Por ello algunos afirman que la lealtad de los individuos (dentro de las que destaca la lealtad a la nación) se constituye como una de las características del liberalismo y también en uno de sus límites4.

Si bien algunos autores clásicos dotaron de importancia a la idea de comunidad universal, señalaron también por qué resultaba relevante la existencia y separación del mundo en distintos Estados. En tal sentido, Stuart Mill reconoce una gran importancia a la comunidad nacional y afirma que algunas de las diferencias existentes entre los individuos imposibilitaban abarcar comunidades más extensas, sobre todo la relativa a la multiplicidad de lenguajes.

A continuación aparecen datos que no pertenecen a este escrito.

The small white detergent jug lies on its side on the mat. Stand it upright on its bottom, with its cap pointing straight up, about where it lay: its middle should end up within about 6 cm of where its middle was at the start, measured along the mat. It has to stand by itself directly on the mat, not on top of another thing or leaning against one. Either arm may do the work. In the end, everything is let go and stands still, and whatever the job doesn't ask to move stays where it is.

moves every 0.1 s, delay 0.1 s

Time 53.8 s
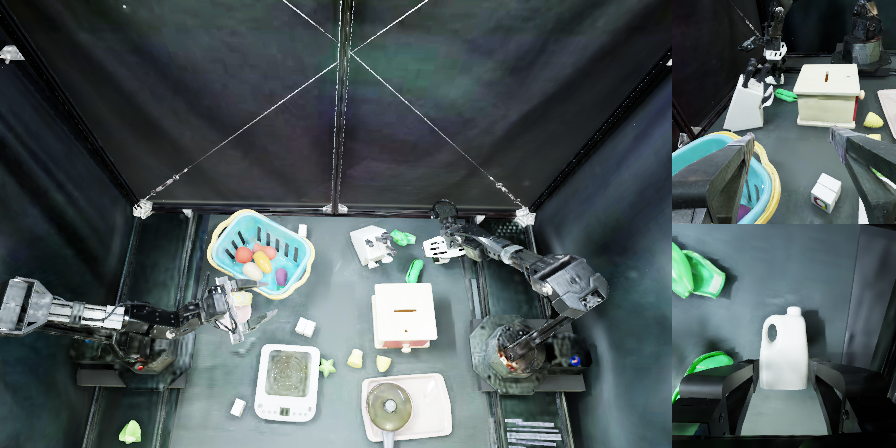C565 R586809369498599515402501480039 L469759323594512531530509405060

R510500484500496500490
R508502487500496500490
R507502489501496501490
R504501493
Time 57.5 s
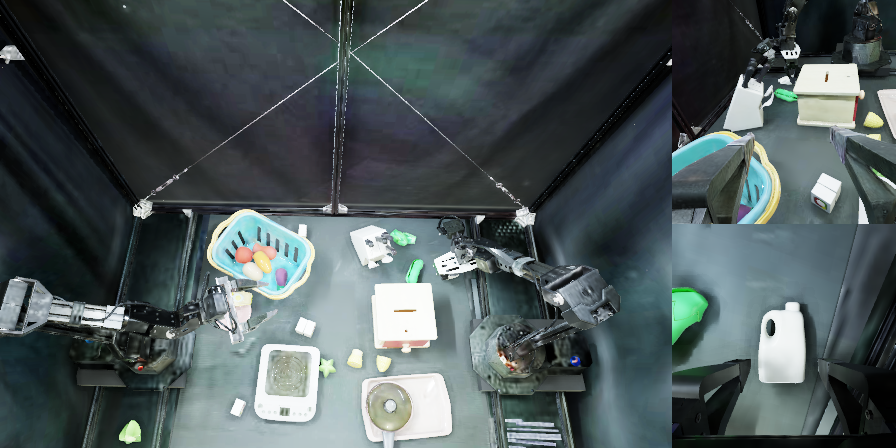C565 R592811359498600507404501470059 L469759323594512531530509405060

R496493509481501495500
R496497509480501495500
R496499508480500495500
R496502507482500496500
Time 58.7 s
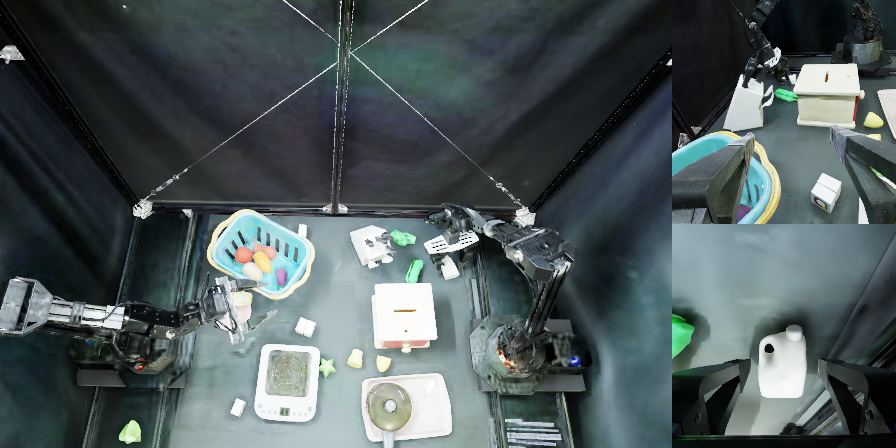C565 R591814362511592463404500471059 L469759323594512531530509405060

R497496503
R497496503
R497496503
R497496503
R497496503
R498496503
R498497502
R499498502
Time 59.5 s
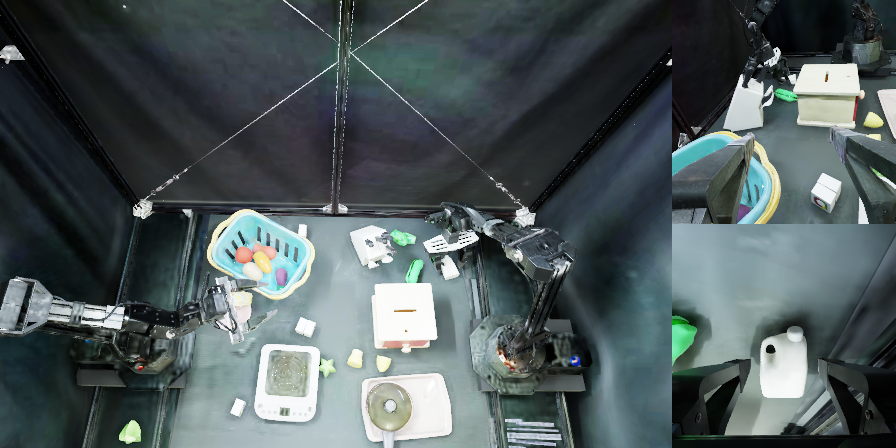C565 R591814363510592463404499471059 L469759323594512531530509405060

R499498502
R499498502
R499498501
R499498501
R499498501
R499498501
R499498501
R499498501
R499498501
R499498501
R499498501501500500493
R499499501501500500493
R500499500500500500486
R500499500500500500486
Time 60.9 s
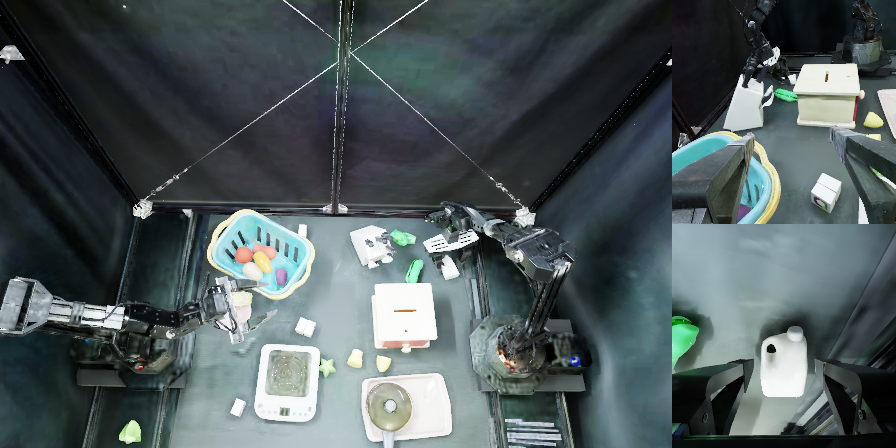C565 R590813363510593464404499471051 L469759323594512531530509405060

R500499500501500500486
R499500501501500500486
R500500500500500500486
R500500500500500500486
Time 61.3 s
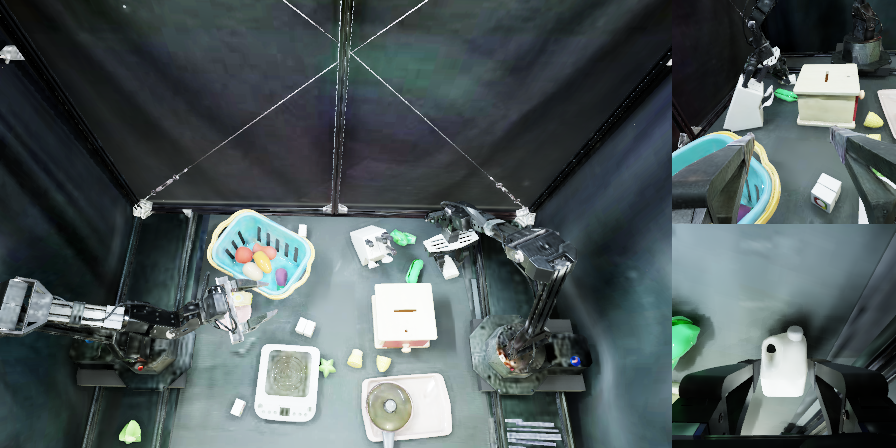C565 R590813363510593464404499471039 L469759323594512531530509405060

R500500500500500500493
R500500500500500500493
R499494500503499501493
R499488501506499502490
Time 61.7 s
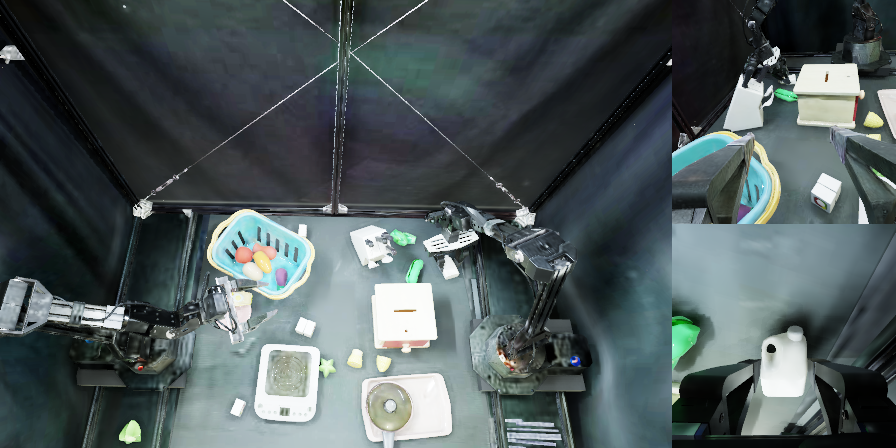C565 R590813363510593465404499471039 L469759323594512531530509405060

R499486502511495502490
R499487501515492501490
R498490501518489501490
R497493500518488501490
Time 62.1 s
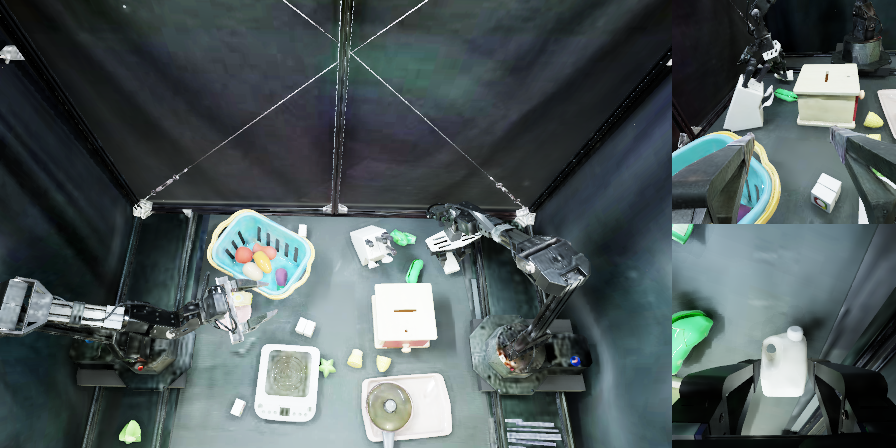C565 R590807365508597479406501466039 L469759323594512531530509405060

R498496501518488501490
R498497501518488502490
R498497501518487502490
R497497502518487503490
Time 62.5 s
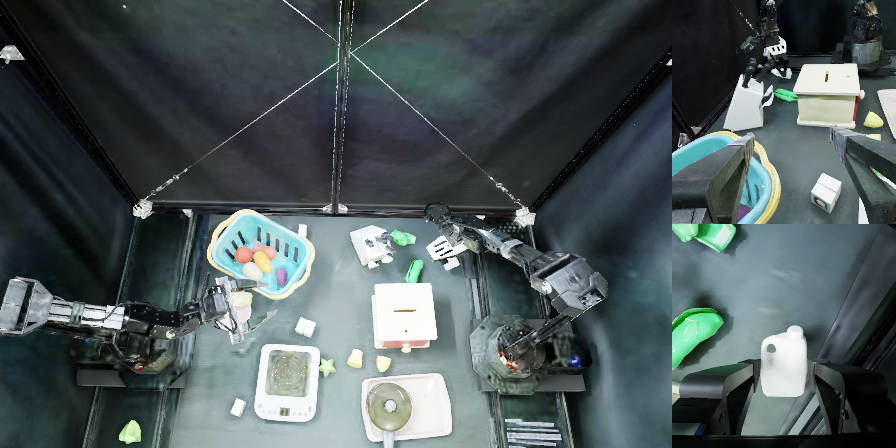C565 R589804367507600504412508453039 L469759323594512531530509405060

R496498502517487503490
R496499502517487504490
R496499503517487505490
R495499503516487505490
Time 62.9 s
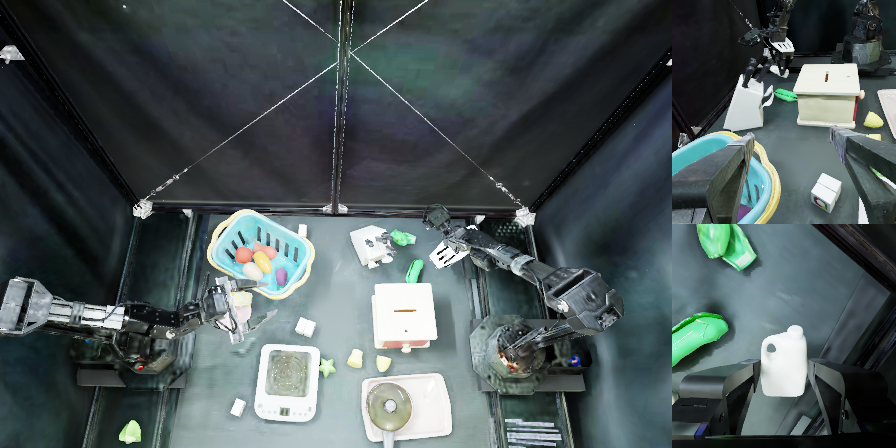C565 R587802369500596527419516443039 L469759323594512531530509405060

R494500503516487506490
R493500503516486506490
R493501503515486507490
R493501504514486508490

Así, advierte que «las instituciones libres son casi imposibles en un país compuesto de nacionalidades diferentes, en un pueblo donde no hay lazos de unión, sobre todo si ese pueblo lee y habla distintos idiomas. No puede producirse en tales circunstancias la opinión pública indispensable para la obra del gobierno representativo»5. De tal suerte, la nacionalidad queda también sujeta al significado de ciudadanía, exclusiva de cada Estado.

En otra línea pueden situarse propuestas como la de Hobbes, para quien el Estado constituía la única y fundamental comunidad. Por eso en su distinción se expresa el término de súbditos y enemigos: «infiigir un daño cualquiera a un individuo inocente que no es un súbdito, si ello se hace para beneficiar al Estado y sin violación de ningún convenio previo, no es un quebrantamiento de la ley de la naturaleza, pues todos los hombres que no son súbditos, o bien son enemigos, o han dejado de ser súbditos en virtud de algún convenio precedente»6.

Como vemos, en los orígenes mismos del liberalismo y en la construcción social a que se refiere Hobbes, se reconoce al Estado como la comunidad en la que conviven los individuos y dentro de la cual tendría que reconocerse la ciudadanía.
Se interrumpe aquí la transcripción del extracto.